2008年04月10日
リバプールファンの困惑に、困惑 【プレミアF】
前回、リバプール対アーセナルについて記事を書いたが、その過程で驚いたことをひとつ挙げておこうと思う。 この試合に関して、様々な記事を目に通す中で、リバプールファンの方が書かれたそれもいくつかあったのだが、その記事に混じっていた“困惑”に私が困惑させられてしまった。 その原因はスターティングイレブン。最近、結果を残していて、型も固まりつつある4-2-3-1から4-4-2へ変更である。
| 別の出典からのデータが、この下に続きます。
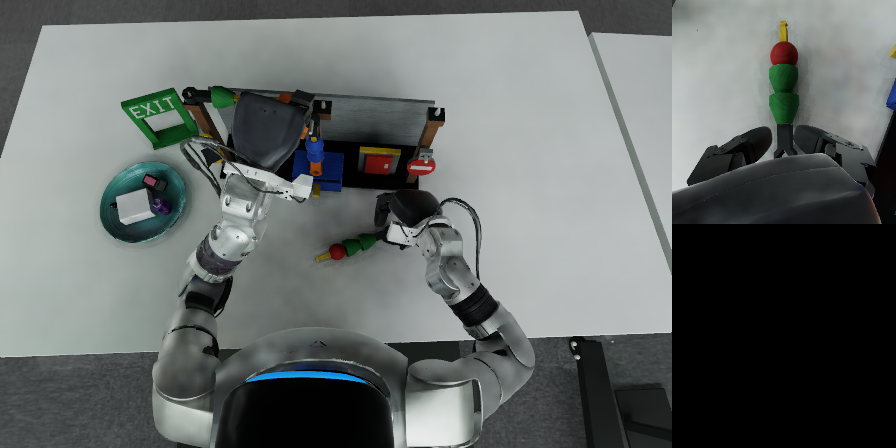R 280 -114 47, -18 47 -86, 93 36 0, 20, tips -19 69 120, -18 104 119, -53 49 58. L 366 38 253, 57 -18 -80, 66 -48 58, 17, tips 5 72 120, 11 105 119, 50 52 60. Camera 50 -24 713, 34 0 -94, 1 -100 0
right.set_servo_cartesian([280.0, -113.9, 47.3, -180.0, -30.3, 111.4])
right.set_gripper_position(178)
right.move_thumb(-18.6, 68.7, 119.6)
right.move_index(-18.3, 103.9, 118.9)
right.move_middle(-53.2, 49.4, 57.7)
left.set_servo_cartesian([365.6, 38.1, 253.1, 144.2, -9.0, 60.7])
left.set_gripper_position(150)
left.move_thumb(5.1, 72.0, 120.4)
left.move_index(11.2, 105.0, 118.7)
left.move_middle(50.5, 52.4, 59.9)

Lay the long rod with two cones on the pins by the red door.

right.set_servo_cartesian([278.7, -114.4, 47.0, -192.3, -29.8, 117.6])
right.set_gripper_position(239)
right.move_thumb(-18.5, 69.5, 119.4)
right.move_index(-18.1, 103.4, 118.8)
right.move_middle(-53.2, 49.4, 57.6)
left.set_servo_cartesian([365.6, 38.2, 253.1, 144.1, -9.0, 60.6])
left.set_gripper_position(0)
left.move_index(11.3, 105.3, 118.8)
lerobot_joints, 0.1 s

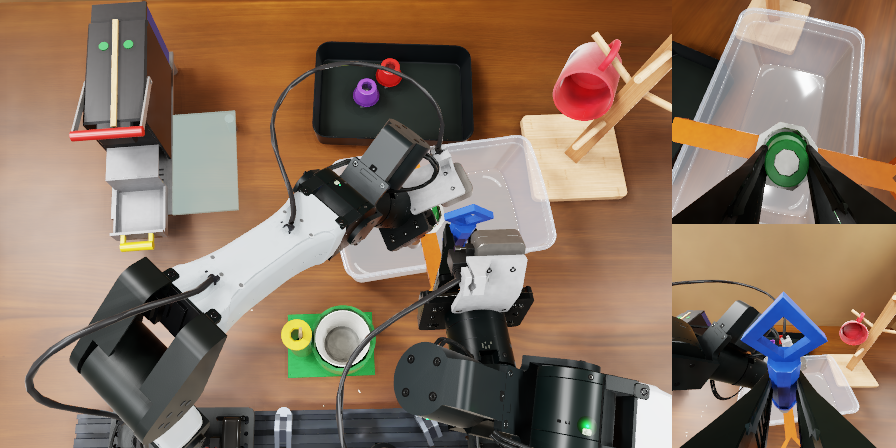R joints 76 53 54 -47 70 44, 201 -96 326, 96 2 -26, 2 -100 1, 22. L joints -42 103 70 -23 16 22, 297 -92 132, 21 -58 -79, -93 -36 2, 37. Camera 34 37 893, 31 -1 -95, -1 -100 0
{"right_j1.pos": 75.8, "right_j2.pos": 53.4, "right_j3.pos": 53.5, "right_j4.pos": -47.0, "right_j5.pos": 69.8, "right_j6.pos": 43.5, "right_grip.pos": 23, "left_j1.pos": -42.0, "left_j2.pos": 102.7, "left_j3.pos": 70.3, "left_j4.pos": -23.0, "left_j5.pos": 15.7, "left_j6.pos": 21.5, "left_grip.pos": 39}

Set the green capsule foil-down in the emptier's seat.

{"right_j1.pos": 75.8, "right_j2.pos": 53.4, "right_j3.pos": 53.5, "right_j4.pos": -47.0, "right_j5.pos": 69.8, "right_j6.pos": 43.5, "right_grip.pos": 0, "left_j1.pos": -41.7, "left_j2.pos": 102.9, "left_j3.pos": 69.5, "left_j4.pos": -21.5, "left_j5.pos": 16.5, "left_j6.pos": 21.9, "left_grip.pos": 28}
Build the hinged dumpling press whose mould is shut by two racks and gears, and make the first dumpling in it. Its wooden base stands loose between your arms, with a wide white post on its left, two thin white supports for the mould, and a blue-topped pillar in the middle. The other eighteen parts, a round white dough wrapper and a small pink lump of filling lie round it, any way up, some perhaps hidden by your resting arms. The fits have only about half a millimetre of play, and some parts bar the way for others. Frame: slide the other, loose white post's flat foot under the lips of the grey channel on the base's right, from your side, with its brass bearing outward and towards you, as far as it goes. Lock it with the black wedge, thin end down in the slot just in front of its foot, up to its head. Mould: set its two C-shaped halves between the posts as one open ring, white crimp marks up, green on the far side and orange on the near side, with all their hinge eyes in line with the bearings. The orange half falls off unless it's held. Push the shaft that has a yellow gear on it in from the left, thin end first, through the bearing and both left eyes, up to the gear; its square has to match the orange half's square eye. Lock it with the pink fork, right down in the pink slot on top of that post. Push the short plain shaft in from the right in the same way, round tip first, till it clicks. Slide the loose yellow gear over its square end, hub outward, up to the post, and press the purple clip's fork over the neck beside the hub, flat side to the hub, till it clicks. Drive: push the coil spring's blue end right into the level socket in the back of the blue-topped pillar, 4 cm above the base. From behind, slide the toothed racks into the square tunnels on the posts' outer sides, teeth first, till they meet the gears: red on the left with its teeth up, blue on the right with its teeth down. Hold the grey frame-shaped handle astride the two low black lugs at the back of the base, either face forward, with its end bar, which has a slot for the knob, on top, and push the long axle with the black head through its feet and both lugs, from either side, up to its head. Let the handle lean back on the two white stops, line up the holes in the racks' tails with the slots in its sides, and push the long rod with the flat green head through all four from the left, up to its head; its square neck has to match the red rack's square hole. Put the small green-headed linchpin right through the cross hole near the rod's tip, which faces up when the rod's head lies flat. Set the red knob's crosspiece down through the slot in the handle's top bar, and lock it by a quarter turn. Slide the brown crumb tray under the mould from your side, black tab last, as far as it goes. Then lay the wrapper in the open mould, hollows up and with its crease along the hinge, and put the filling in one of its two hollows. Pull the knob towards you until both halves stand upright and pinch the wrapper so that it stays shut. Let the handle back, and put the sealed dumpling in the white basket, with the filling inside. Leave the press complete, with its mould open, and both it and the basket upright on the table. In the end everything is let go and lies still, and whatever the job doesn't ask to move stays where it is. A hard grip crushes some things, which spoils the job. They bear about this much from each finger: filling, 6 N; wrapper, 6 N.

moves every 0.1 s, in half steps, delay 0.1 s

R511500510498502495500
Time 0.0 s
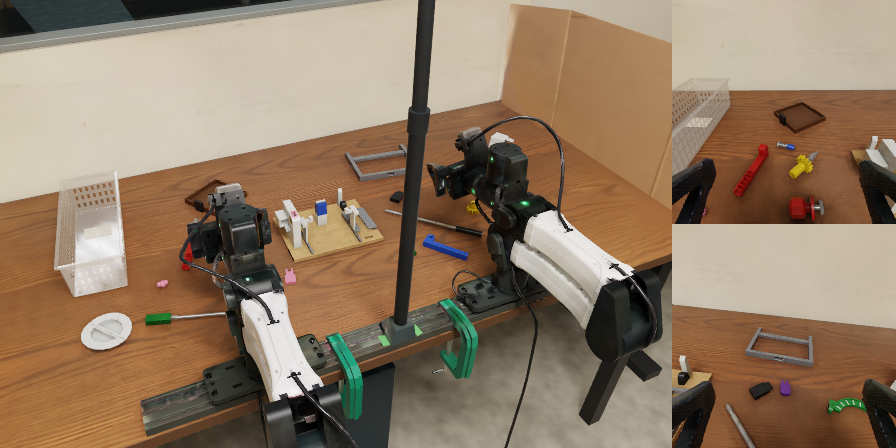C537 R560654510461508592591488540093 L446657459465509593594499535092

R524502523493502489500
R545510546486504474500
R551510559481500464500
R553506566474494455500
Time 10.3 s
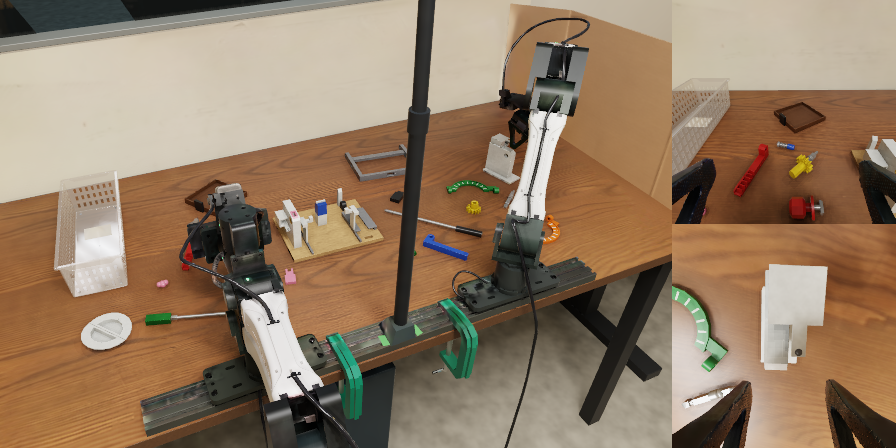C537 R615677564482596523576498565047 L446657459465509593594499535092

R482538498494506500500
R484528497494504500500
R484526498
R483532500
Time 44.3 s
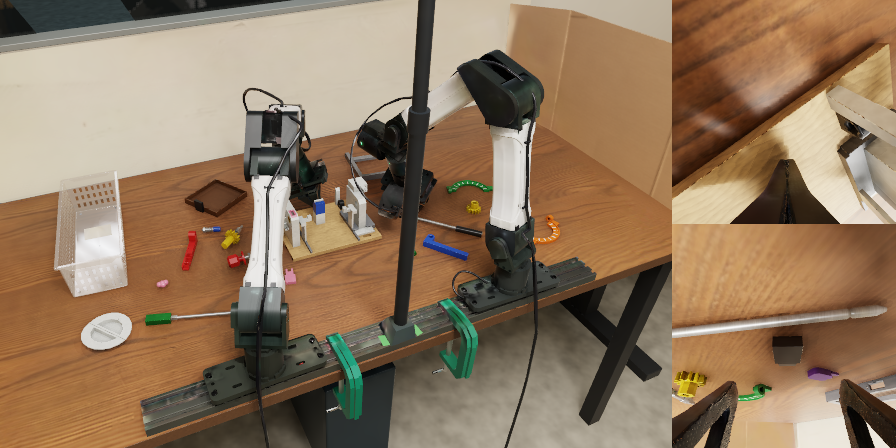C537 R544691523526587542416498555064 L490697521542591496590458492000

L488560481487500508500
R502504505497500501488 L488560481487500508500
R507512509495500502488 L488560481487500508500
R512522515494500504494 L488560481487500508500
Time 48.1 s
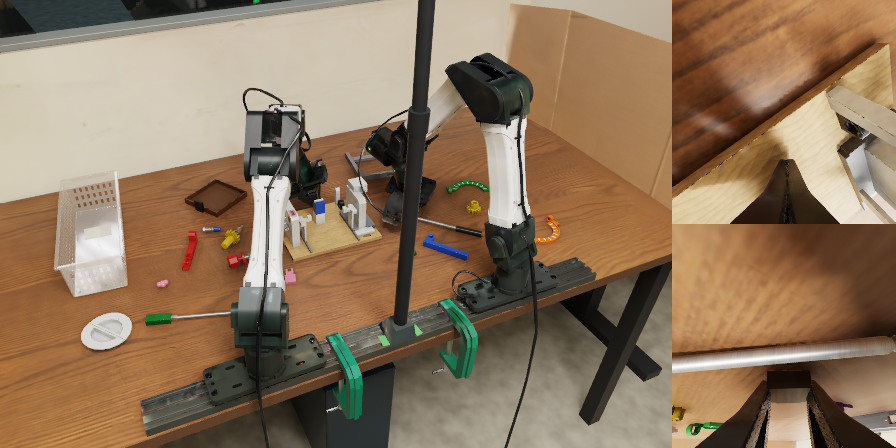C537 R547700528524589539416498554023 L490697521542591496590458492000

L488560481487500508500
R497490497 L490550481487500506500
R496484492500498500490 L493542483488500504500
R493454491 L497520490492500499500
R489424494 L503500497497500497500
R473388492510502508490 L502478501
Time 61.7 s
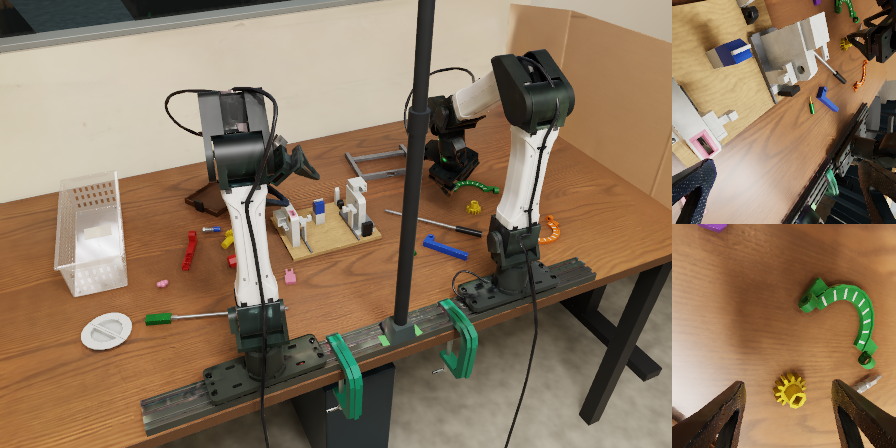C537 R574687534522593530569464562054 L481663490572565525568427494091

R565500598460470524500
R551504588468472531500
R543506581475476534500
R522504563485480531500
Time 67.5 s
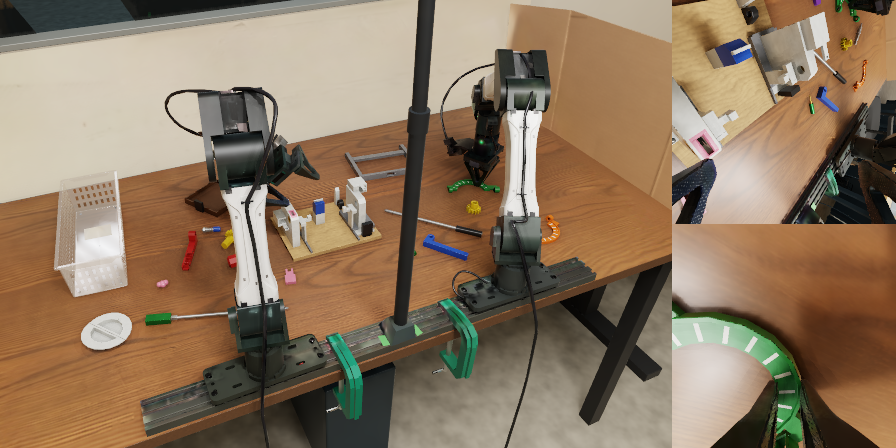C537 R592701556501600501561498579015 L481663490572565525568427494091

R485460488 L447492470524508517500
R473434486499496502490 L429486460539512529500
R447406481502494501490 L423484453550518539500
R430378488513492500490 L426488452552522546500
なぜ、4-2-3-1を使わないのか。どうしてクラウチを先発させ、トーレスと並ばせるのか。そんな意見が大半をしめていたかと思う。 ただ個人的にはこれらは予想できたことではないかと思っている。ラファエル・ベニテスという男は自らのフットボールに固執することよりも相手の戦術を意識する男だ。むしろ相手のチームの展開するフットボールの分析に固執している…と言い換えられるだろう。しかも週末にクラウチを使ったロングボール戦術がアーセナルにダメージを与えていたのだから、ラファが使わないはずがない。結果、前半はちぐはぐ気味だったものの、クラウチはトーレスの勝ち越しゴールをアシストし、勝利に貢献した。リバプールも勝ったため、ラファへの不満を口にする者もいなくなった。だが多くのリバプールファンがスタメンを知った時点では困惑していたことは事実ではないかと思う。 私が何に困惑してしまったかといえば、今更ラファ・ベニテスの思考に驚いている方がいること、あるいはラファという監督のスタイルを理解せずにいるファンがいることである。 上記したがラファは相手によってスタイルを変える。実力が拮抗したチームとの対戦では特に顕著に見られる傾向だ。(そういった意味はガナーズの指揮官であるアルセーヌ・ヴェンゲルとは両極端に位置する監督言っていいかもしれない。)それを、あたかもクラウチの起用が“奇策”であったかのように話している方々が私には少し不思議に思えてしまう。ラファの特徴を考えれば、奇策でもなんでもなくオプションの中のひとつに過ぎなかったのではないだろうか。 だから、その辺りをリバプールファンの方にお伺いしたい。ラファを監督として信用するなら彼のスタイルを理解するべきだし、理想を追求し「自分たちのスタイルに固執する必要がある」(BYセスク・ファブレガス)とまで語るアーセナルなどのチームとは切り離して考えるべきと私は思うのだが、リバプールに関してはどう考えているのか。 もしフットボールの理想を追求したいのなら、ラファは監督として相応しくない。彼は明らかにリアリストであり、理想よりもタイトルをもたらすことを優先する。彼の戦術に唸らされることもしばしばあるが、これは魅力的なフットボールというよりも、相手のスタイルを完全に読みきり、その上で洗礼された完璧に近い戦いをする能力に優れているからである。昨シーズンのバルサ×リバプールをカンプノウで観戦していたが、ラファの用いた完璧すぎる戦術には感動を覚えたほどだ。が、繰り返し書いている通り、これはロマンチックな理想的フットボールではない。 逆にいえば、ここまでスタイルを徹底しているのにファンの理解を得られないラファエル・ベニテスのやり方に少々問題があるのかもしれないが。チームを変えすぎて、波が激しいがゆえにリーグでの優勝争いに絡めないことが課題なのだから。どちらにせよ、アーセナルは美しいフットボールを追求するチームであり、リバプールはタイトルを取りに行くチームである。それを受け入れられていない方が少なくないようで、本当に困惑してしまった。 だからなぜ上記したようなことがリバプールファンの間で起こったのか、この現象にお答えいただき、私の困惑を解消していただければ光栄である。このような質問する形で記事を書いていいのかはわからないが、それほど気になる事柄なのだから。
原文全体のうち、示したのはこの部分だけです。